Experiences from NCBI’s Biomedical Data Science Hackathon 2016

Posted on:

Data sharing is critical to advance genomic research because it reduces the demand to collect new data by reusing and combining existing data, while upholding transparency in research, promoting reproducible research.  As of January 2015, the National Institutes of Health (NIH) has implemented a Genomic Data Sharing (GDS) Policy that applies to all large scale genomic data generated with NIH funding.  The policy states that all large scale genomic data and relevant meta-data be shared in a timely manner through one of the NIH designated data repositories. As the necessity and importance of data sharing continues grow, researchers will see an increase in the use of public repositories to gain access to this data.

Though policies are in place, and an increasing number of researchers recognize the need for data sharing, there are challenges to data sharing in practice.  These challenges include; personal health information privacy, misuse of data, sharing policy breaches, and technical issues with actually obtaining the data.  One such technical issue in obtaining data is that many of the databases, including those with similar data, operate independently of one another. It is this technical issue that was one of the topics of the National Center for Biotechnology Information’s (NCBI) biomedical data science hackathon held in Bethesda, MD in early August 2016.  A hackathon is a short but intensive event where programmers collaborate on software development projects.

The overarching aim of this hackathon was to bring researchers together from various disciplines, having diverse skills at different phases of their careers, with the goal of building pipelines or tools to analyze large genomic and biomedical datasets.  The hackathon took place over the course of three days at the National Library of Medicine, where approximately 30 researchers were divided into five groups based on their skill set and experience. Each group was given a broad scientific problem and tasked to develop an analysis pipeline or tool to solve the problem.  Groups were encouraged to use open-source genomic analysis tools and public datasets to design, build and test their pipelines.

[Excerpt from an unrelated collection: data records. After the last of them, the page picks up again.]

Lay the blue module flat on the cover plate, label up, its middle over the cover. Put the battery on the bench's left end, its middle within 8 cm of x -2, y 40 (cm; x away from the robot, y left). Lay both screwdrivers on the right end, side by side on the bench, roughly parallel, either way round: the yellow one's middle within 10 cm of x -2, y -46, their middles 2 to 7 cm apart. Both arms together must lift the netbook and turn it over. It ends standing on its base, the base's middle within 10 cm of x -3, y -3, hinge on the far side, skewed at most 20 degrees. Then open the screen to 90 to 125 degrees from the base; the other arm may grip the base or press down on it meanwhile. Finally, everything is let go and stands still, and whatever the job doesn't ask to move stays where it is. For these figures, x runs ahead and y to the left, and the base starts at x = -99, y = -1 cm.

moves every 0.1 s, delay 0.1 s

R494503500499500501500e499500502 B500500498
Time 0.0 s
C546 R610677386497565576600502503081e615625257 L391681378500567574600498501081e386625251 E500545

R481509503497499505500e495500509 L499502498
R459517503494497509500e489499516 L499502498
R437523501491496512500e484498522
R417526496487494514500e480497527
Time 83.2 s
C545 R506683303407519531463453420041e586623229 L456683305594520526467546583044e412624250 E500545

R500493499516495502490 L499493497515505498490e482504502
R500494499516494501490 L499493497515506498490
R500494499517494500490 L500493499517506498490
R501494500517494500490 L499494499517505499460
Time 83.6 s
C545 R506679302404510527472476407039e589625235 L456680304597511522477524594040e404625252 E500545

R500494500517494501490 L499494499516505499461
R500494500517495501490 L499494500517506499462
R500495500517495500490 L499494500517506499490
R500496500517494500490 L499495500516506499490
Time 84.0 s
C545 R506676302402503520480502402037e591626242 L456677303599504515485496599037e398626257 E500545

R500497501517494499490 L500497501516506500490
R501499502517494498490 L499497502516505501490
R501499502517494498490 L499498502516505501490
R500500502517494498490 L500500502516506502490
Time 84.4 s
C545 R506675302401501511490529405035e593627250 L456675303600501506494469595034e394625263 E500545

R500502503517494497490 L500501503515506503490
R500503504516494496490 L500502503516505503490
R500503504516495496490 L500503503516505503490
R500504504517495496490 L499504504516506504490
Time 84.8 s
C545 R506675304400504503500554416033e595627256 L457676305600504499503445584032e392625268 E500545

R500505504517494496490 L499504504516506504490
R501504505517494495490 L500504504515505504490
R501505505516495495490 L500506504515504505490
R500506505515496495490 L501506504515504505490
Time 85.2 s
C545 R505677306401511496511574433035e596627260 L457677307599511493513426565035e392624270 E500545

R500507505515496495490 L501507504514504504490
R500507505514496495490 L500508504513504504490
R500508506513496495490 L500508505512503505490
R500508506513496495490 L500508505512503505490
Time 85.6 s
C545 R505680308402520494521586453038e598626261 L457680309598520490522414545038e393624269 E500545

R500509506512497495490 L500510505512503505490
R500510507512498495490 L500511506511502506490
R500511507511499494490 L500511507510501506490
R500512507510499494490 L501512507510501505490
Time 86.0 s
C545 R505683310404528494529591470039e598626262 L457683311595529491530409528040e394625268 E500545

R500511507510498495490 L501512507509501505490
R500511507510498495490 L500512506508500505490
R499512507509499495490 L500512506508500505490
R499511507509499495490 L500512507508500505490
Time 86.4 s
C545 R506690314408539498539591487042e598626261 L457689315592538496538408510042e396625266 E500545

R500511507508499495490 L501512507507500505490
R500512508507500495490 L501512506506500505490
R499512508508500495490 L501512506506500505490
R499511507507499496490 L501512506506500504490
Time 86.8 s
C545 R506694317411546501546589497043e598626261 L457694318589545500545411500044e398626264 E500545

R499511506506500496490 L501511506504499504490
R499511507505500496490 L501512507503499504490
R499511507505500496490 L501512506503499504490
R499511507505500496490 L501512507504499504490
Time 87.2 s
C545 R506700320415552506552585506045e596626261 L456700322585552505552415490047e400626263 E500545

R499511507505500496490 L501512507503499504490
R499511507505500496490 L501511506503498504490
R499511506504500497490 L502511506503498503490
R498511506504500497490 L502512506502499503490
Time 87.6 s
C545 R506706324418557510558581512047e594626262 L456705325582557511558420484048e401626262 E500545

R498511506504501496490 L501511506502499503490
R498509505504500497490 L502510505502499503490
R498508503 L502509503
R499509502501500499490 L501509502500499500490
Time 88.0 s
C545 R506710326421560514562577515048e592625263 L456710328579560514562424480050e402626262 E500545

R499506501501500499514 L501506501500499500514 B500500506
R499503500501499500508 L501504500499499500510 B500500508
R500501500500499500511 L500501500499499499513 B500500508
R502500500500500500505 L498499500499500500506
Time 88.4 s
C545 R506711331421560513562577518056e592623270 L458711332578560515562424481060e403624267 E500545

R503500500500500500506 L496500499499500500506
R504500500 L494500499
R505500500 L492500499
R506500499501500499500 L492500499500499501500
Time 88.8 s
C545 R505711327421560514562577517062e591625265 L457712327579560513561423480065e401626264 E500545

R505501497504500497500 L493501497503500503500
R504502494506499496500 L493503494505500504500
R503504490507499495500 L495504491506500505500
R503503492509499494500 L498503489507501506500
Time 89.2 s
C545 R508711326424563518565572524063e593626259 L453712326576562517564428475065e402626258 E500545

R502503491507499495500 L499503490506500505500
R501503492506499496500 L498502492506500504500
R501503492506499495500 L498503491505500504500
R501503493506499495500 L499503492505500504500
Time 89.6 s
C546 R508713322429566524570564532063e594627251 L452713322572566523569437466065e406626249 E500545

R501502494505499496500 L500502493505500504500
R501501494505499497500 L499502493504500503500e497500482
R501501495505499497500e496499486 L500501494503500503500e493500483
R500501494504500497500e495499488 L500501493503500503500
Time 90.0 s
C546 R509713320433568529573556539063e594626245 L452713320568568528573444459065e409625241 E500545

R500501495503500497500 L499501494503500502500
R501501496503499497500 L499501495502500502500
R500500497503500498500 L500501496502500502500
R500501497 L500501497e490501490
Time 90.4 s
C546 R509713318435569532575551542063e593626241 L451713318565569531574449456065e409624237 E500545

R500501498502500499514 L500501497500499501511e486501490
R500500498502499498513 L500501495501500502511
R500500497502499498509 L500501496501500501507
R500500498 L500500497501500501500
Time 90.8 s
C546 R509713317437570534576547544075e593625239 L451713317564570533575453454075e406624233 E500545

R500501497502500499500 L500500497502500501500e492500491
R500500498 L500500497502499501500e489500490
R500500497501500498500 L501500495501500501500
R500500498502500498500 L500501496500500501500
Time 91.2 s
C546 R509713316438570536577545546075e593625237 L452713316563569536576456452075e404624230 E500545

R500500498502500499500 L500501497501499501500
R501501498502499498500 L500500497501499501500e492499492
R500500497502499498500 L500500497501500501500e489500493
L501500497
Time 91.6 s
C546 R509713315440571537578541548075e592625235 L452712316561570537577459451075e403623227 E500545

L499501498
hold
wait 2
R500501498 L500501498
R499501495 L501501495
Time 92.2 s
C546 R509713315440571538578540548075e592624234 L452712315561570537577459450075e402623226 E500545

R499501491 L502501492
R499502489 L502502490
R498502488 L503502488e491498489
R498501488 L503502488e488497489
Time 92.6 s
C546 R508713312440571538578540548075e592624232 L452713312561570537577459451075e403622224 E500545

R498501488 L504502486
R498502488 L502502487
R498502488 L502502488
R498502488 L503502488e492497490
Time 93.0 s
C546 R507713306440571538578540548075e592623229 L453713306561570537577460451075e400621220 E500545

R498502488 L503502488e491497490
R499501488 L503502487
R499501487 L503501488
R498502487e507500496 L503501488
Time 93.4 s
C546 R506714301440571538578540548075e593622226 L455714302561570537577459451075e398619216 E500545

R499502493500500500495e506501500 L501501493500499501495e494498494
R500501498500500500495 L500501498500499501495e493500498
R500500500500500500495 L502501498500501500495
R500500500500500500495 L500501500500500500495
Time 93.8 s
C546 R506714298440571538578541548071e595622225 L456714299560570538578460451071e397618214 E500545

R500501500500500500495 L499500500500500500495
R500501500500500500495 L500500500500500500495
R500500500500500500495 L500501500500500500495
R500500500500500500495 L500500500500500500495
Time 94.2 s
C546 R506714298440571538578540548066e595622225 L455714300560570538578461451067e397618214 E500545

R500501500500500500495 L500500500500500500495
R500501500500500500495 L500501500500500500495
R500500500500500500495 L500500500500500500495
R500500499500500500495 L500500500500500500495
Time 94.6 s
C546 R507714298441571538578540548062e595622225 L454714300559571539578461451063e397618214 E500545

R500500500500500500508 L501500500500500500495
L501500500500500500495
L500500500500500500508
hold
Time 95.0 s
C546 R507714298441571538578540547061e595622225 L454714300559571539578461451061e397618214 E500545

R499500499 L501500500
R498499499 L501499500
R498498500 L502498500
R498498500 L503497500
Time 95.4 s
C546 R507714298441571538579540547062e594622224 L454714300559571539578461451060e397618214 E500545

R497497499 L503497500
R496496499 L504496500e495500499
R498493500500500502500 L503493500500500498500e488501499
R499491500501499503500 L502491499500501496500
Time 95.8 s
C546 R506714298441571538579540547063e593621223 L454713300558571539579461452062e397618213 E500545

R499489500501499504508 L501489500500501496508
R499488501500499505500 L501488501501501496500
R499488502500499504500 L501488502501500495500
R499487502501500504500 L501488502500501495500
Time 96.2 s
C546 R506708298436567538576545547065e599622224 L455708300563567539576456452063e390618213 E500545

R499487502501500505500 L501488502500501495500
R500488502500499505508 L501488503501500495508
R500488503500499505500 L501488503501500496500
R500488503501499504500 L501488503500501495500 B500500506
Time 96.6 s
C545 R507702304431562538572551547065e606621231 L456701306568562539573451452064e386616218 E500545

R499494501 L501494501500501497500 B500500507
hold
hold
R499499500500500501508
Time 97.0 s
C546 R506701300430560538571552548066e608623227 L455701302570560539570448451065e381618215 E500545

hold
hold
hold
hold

The group I was assigned to was tasked with designing a tool that would allow and facilitate interactions between two commonly used, publically available, genomic databases, i.e. NCBI’s database of Genotypes and Phenotypes  (dbGaP) and The Cancer Genome Atlas (TCGA) hosted by the NIH.  Though these two databases are hosted by two US federal government agencies and contain similar data, currently there is no interaction between them.  The current protocol for identifying studies of interest from TCGA and dbGaP is to search both databases separately. Even though this is not technically difficult, problems arise when the terms embedded in the metadata of similar studies do not match exactly.  In general, the metadata query terms for TCGA is limited and controlled by TCGA at the time of study submission.  In contrast the dbGaP metadata query terms are user defined and can be extremely varied.

Our team’s original idea was to develop a tool that would allow a user who was working with sequencing data from TCGA to identify similar studies within dbGaP and automatically download, unencrypt, and reformat the corresponding sequencing data to a usable file format (SAM format).  While our team’s tool will accomplish this task, the current functionality of the tool is also greatly expanded.  The tool will allow users to query both dbGaP and TCGA at the same time, using several different search criteria, and identify studies that match the criteria from either database.  An optional function to the tool includes the option to automatically download the sequencing data from the dbGaP database.  The reason behind adding functionality for easily downloading, unencrypting, and re-formatting dbGaP data but not TCGA data is that the TCGA sequencing data is available for download as VCF files whereas dbGaP sequencing data is stored in sequencing read archive (SRA) format.  VCF is a human readable file format that can be directly used for analysis while SRA is a compressed binary format which requires special software to manipulate and extract the data.

The tool and all documentation is available at https://github.com/NCBI-Hackathons/TCGA_dbGaP and the manuscript entitled Extending TCGA Queries to Automatically Identify Analogous Genomic Data from dbGaP by Wagner et al. (2016), was submitted to F1000Research on October 13th, 2016.

The other four groups were assigned four different scientific problems.  Problems addressed included analysis, annotation and accurate prediction of breakpoints for structural variants (svcompare); application of machine learning techniques in the prediction of immunogenicity (categorical; positive or negative) based on a protein and its associated amino acid properties (Machine_Learning_Immunogenicity); identification and annotation of microbial genes from an environmental sample (Metagenomic_Transcriptomes); identification of interactions between SNPs and the effect on phenotype expression (Network_Stats_Acc_Interop).  These pipelines and tools, along with the pipelines and tools developed at previous hackathons are available at https://github.com/NCBI-Hackathons.

These pipelines and tools, and others like them, are excellent sources that BSSI utilize as we continually strive to bring cutting edge methodology to our clients.